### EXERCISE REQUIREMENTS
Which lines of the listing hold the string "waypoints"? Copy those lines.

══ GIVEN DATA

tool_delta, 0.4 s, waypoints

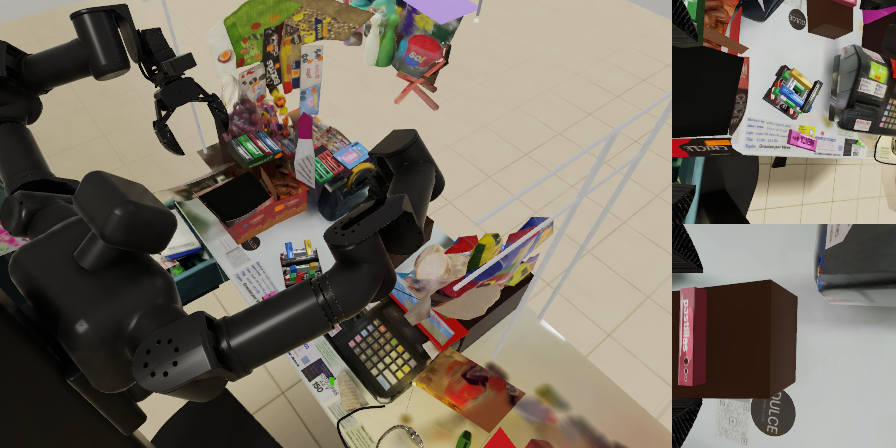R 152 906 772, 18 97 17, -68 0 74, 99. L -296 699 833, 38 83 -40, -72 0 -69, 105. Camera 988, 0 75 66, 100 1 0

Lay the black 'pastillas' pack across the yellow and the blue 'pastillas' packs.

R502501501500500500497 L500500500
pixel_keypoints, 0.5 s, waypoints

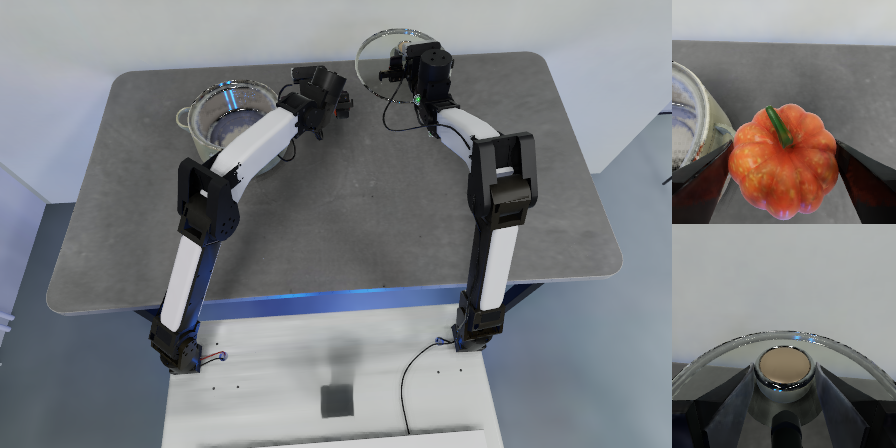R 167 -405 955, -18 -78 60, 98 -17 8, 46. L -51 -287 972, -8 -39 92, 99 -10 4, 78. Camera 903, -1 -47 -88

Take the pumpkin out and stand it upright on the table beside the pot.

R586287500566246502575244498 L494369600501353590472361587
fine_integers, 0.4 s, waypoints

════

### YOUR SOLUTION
tool_delta, 0.4 s, waypoints
pixel_keypoints, 0.5 s, waypoints
fine_integers, 0.4 s, waypoints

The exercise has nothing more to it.